The Canadian Press

Ottawa remains confident that it can balance its books in the next five years without raising taxes, despite assertions by Canada’s budget watchdog that the federal government will face a $19 billion structural deficit by 2013-14.

Speaking to reporters Friday after a speech in Toronto, Finance Minister Jim Flaherty said fears that Canada won’t be able to eliminate its deficit are speculative and not based on the facts.

“I see speculation. I don’t see a lot of evidence. I see editorial comment without numbers, without analysis,” Flaherty said.

For months, the finance minister has said that a combination of higher revenue from an improving economy and smaller increases to program spending will allow the federal government to balance its books by the 2015-16 fiscal year.

“I’m comfortable with the fact that if we have reasonable economic growth and we, if necessary, restrain the rate of growth of government program spending, then we can get to a balanced budget in the medium term,” he reiterated Friday.

Parliamentary budget officer Kevin Page said earlier this week that the current recession-driven deficit will become a chronic shortfall of $18.9 billion within four years if the government simply hopes for economic growth.

Years of tax cuts — most significantly the cut to the GST, but also to corporate taxes — has left Ottawa unable to withstand downturns without falling into deficit, especially as the population ages, Page said.

But Flaherty said tax reductions help to stimulate the economy and that without them the downturn would have been worse.

“Tax reductions are a stimulus. The more money we leave in the hands of Canadian individuals and families, the more they have available to spend and help the economy expand and create jobs,” he said.

The large discrepancy between Page’s and Flaherty’s forecasts can be attributed to the fact that predicting the deficit five years out is akin to “dancing on the head of a pin,” said Avery Shenfeld, chief economist at CIBC World Markets.

“A very small error in your assumption on annual growth in revenues and annual growth in expenditures will add up to a cumulative huge difference when you compound it over five years,” Shenfeld said.

Flaherty said Friday that most Canadians want the government to stabilize the economy before it worries about eliminating the deficit, and emphasized that at 31%, Canada has the lowest debt-to-GDP ratio of any of the G7 countries. This compares to 67% in the U.S., 75% in the U.K. and 115% in Japan.

Canada’s relatively healthy fiscal position means that even the structural deficit predicted by Page is small enough that Canada’s debt-to-GDP ratio will continue to shrink over time, Shenfeld said.

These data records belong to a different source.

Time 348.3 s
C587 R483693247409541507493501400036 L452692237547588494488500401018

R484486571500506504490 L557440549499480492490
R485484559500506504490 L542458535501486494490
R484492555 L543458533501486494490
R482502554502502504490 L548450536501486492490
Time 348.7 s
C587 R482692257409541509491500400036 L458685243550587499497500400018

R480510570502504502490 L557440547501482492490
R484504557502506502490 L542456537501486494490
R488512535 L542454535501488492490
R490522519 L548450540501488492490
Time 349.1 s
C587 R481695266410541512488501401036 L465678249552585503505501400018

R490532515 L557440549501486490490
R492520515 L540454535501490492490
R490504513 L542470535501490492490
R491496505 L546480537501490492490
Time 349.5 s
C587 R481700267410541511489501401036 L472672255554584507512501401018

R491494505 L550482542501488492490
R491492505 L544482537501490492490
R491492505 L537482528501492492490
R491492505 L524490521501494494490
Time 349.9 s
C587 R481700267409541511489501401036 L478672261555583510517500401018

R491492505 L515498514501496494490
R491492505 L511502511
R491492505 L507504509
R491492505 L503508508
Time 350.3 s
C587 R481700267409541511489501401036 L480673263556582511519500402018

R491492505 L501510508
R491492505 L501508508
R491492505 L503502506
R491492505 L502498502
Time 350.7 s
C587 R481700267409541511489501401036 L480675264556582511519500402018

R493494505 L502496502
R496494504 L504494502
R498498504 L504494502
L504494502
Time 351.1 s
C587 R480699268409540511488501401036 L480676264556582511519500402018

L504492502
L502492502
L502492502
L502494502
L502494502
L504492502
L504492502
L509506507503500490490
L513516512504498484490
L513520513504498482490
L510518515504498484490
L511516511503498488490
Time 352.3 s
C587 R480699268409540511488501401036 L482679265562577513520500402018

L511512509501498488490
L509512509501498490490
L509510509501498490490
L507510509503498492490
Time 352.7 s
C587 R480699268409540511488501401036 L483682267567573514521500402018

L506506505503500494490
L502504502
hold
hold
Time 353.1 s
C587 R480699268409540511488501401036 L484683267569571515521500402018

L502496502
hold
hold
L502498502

“Our debt levels are low relative to other countries, which gives us the luxury during weak economic times of not panicking about a few years of deficits,” he said.

The government will deliver its budget for the 2010-11 fiscal year on March 4. The deficit for the current fiscal year is expected to be “well in excess of $50 billion,” but Flaherty said that will be cut nearly in half when stimulus spending ceases in 2011-12.

“We will have a budget, as we move forward in the medium term, of about $300 billion more or less, federally, and we will have a deficit that will be somewhere between $20 billion and $30 billion, probably. Can we deal with that? Yes, we can deal with that,” he said.

Budget watchdog Page said Wednesday that a deficit of 1% of GDP is “not a big problem,” but added that the government needs to prepare for future risks, and the fact that a new, smaller economy is emerging from the recession.

Canada’s population is aging, said Page, and more and more Canadians are moving from being producers who pay taxes to being retirees who drain government services.

As a result, he said, the economy’s growth potential will fall from the current 2% to 1.7% in 2014, which means less tax revenue.

According to the budget office, labour’s input to potential growth in Canada will slide from 1.4% in 2008 to 0.5% in 2014, and will continue to fall after that.